領民たちは、目の前で「毒の砂」が大金に変わる瞬間を目撃し、もはや私のことを女神か何かだと崇め始めている。
「さあ、皆さん! まずはこの『聖なる霧』を閉じ込めるための高級宿舎を作りましょう! そして、黒い砂から『デトックス石鹸』を作るのです! 働いた分だけ、貴方たちの生活は豊かになりますわよ!」
「「「うおおおおおお! やらせてください、エレグバラ様!」」」
さっきまで「朽ち果てるのを待つ」と言っていた老人までもが、杖を放り投げて走り出した。
アンナが私の横で呆然と立ち尽くしている。
「お嬢様……。三万ゴルドって、一国の地方予算くらいありますよ。これ、後でバレたらどうするんですか?」
「あら、アンナ。嘘を嘘のままにしたら詐欺ですけれど、それを現実に変えてしまえば、それは『予言』になりますのよ」
私は扇で口元を隠し、暗く淀んだ空を見上げた。
……実は、馬車から降りた瞬間に気づいていた。
この黒い砂に含まれる独特の結晶構造、そして霧の正体。
これは毒ではなく、高密度の魔力が大気と反応して霧散している証拠。
つまり、この土地は「呪われている」のではなく、あまりにも膨大なエネルギーが制御不能なまま漏れ出しているだけ。
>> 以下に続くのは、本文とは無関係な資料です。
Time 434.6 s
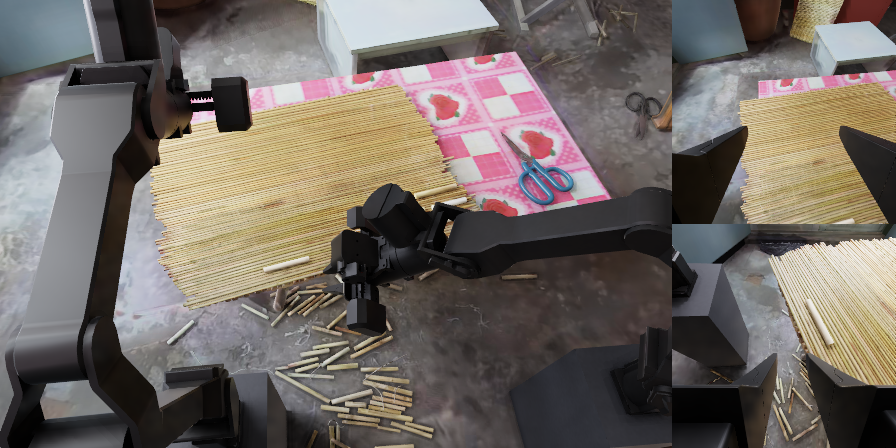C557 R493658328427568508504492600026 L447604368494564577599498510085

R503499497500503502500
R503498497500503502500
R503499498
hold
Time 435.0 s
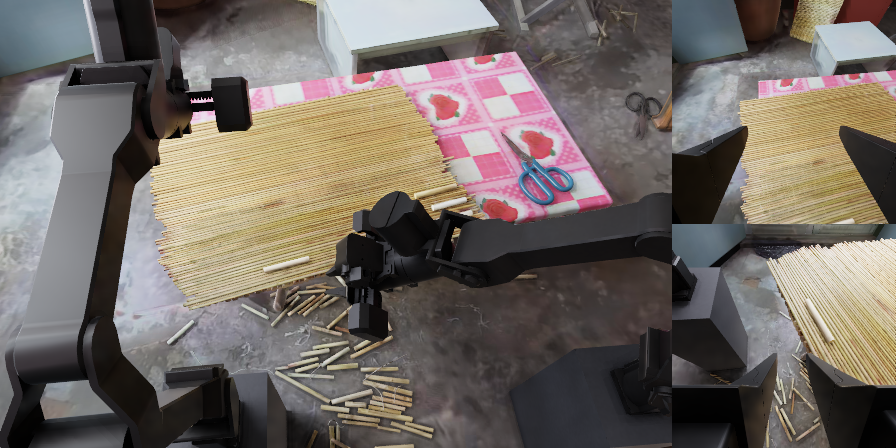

私のついた「ミスリル」という嘘は、あながち遠からず――いえ、それ以上の価値が眠っている。
(さて、労働力と資金は確保しました。次は……この異常なまでの魔力濃度を感じ取って、必ず現れる『あの男』をどう料理するか、ですわね)
ふと、遠くの丘の上に人影が見えた。
黒いマントを翻し、こちらを凝視している。
隣国の「死神」と恐れられる辺境伯、ギルベルト。
彼が今抱いている感情は、おそらく「不審」と「殺意」。
それをどうやって「狂信」と「執着」に書き換えて差し上げましょうか。
「アンナ、最高のお茶の用意をして。……お客様が、今夜あたり私の首を獲りにいらっしゃるはずですから」
私は黒い砂をヒールで踏みしめ、誰よりも高く、誇り高く笑った。
ナラクの地が、私の舌先で黄金の都へと変貌を遂げる。
その第一歩は、この上なく順調に踏み出された。